To do this, I had to deal with the Gouna microbus fiasco, which I will not describe here: it is too comically inept to even get into, other than to mention that I was almost nailed while getting into the Marina Line bus by a pair of pliers that fell down from the roof of one of these no-suspension contraptions. It had slipped out of the hands of a bus driver who was perched atop the roof of the adjacent West Golf line bus (the drivers park them in a slender as Red Sea rainbow sardines row in the dusty parking lot that’s in front of the Budget taxi and limo service office) and attempting to rig together a fan gizmo that was seriously falling apart.
At the Orange office in Abu Tig, I had to wait for some old German guy to decide on a TV/Internet plan. The crux of the matter was that he was staying 3 months and 4 days, and Orange only offers monthly plans (in 30-day serial increments, beginning anytime during the month.) or 3 month plans, etc, but not a plan geared specifically to this old coot’s stay.
So this guy spends at least 25 minutes trying to convince the desk clerk to let him buy a plan that matches the exact length of his stay, as I sat on my hands waiting.
Finally, I had enough. I said, can I pay my bill while you step aside and decide what you want to do?
The German asshole ignored this. You know the type: old, slow, rigid, overtanned, with in-shape but weird girlyman-looking, slimly athletic legs (he was wearing cargoes) for his age, and determined to get what he wants by being as obnoxious as possible. I turned on a dime into the taweel Luca Brasi of Gouna, and punched the Nazi fag shithead in the face. As he lied in a pool of blood gurgling out of his ugly old German mouth, I calmly paid the bill and left.
Okay, so none of that actually happened: I waited for the old coot to leave, then I paid the bill.
What is it about old turds that makes them oblivious that others exist in the universe?
I took the joke bus back. But first I had to wait for it by the hot dog stand in Basin 1 in Abut Tig. There, I was easy prey for all the tuc tuc shitheads who kept circling around and around right in front of me as I waited.
Finally the bus appeared, and when it was less than 20 feet away, another tuc tuc shit head appeared and made an abrupt (and dangerous) U-turn right in front of the oncoming bus, slowed down just so in front of me, and said in that annoying assholean way of theirs, tuc tuc?
So I punched him in the face, too, then kicked him in his lib-lib nuts for good measure. As he writhed on the street, also with blood gurgling out of his mouth (just like the Kraut), I stepped over him, got into his white Uber tuc-tuc, and drove home.

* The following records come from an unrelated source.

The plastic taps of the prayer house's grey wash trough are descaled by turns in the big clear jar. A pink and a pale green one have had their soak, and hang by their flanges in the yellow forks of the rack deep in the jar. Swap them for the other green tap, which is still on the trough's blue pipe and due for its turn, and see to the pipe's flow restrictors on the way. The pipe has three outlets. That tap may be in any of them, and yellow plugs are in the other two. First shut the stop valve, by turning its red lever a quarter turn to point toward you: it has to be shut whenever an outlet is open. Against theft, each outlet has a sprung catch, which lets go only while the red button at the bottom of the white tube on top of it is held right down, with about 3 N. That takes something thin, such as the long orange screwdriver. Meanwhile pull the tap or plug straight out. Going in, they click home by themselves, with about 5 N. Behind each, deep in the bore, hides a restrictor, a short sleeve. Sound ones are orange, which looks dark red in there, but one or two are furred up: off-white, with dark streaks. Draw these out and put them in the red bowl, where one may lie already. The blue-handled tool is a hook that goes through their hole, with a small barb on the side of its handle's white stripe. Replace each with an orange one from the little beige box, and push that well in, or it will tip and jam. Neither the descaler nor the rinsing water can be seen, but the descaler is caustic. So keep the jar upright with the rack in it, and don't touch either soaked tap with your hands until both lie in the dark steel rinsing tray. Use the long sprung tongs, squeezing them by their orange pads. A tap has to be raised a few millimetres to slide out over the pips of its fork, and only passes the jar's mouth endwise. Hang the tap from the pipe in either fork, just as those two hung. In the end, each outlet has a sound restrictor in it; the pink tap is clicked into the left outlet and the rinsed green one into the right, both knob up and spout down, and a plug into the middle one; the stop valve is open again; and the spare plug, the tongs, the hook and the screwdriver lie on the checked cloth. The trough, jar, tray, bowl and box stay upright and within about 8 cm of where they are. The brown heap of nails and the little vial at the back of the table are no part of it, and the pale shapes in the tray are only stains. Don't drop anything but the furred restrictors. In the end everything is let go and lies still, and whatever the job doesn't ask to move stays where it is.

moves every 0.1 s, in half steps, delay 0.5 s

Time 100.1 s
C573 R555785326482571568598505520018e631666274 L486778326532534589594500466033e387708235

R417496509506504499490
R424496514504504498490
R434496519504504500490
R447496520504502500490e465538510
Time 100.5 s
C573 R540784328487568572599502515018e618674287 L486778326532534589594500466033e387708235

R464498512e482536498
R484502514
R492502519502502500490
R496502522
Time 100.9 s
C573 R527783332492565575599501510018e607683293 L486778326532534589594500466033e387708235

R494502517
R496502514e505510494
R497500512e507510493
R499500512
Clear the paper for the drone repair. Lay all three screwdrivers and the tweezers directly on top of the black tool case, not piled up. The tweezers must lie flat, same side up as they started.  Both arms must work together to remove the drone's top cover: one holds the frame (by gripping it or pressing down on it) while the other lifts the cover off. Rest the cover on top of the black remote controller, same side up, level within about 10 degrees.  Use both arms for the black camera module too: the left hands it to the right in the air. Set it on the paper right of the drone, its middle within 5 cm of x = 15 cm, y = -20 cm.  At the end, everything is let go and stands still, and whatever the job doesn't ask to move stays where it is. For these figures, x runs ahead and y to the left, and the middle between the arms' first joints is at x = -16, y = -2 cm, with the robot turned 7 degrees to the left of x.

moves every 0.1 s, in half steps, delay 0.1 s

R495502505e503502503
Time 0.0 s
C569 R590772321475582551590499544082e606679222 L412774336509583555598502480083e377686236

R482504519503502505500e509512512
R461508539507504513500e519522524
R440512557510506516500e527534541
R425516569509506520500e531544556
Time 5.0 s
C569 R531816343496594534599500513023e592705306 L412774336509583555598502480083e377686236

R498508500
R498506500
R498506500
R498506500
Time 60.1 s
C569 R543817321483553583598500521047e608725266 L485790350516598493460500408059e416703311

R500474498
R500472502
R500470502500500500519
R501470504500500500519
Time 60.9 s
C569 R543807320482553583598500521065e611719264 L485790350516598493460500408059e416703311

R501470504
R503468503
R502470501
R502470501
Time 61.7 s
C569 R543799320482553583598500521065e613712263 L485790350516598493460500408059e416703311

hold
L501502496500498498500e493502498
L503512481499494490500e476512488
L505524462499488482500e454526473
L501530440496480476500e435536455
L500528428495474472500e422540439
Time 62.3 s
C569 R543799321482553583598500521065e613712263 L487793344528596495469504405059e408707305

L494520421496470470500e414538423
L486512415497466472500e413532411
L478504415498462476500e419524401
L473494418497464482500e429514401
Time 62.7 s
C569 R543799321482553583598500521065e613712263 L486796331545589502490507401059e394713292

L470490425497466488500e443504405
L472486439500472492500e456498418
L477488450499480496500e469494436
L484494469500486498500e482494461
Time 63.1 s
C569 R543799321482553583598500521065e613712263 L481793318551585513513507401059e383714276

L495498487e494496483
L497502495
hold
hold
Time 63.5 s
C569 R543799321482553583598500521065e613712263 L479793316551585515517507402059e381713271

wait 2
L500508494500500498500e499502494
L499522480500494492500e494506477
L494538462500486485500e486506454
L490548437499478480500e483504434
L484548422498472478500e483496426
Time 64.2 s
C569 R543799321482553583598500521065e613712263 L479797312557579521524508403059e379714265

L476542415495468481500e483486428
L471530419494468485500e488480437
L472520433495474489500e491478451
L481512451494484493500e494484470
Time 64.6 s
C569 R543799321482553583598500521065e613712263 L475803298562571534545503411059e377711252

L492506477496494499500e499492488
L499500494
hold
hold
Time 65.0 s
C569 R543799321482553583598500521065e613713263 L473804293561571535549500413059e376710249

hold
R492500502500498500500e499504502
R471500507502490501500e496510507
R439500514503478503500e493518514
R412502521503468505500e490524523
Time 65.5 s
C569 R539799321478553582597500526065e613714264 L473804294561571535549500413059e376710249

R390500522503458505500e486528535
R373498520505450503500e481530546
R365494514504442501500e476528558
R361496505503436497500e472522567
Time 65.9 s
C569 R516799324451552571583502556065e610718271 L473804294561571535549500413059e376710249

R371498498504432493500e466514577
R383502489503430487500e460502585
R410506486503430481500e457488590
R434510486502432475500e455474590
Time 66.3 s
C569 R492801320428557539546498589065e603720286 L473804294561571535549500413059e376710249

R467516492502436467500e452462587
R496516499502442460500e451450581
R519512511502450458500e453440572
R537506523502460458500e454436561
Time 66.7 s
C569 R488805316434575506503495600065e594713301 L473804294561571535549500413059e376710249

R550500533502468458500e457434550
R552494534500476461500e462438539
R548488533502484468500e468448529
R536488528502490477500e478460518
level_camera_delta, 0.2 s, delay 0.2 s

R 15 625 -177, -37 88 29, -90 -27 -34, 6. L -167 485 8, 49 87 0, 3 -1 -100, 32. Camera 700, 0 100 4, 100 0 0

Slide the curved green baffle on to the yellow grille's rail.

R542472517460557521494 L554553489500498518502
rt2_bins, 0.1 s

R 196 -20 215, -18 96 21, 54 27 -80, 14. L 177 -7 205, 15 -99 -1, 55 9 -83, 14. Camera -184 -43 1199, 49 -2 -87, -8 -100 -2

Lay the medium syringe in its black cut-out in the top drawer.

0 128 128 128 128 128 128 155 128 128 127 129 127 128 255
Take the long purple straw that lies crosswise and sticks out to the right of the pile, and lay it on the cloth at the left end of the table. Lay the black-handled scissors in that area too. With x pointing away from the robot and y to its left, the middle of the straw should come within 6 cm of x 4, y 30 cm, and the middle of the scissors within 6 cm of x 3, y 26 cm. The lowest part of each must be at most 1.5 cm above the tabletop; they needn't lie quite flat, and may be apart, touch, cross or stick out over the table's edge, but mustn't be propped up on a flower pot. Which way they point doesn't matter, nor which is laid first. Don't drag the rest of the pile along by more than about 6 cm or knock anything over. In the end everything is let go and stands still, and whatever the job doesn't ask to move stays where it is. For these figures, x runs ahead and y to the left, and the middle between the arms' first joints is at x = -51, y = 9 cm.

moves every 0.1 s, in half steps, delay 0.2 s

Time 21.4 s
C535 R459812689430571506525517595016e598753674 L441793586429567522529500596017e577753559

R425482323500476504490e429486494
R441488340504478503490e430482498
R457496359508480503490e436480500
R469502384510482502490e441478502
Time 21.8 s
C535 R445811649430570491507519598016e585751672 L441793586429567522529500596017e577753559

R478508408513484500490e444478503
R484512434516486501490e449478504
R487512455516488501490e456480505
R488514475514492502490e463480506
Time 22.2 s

Okay so none of that happened either, but it could have. I certainly thought it.

Now for the good news.
With the weather warming up, I’m planning on taking a trip out to Tawila island.
Because of Operation Sinai, rumor has it the Egyptian navy is shooting at any zodiac that tries to head from here toward that often-contested peninsula — after all, Sharm is only 45 minutes by fast boat.
All I know is that I need a break from being trapped in this villa, even if it means only seeing only one island instead of three ( there are five in all that run parallel to the coastline of El Gouna: two are off limits for military reasons, and three that are usually accessible to the public).
When it finally became beautiful again today, I realized I had that I need to work out my frustrated writer hostilities by doing something other than trying to at least figure out the plot of my game-changing Gouna novel, that being the tallest tale of them all.

Expect gorgeous pics around Sunday or Monday, weather permitting.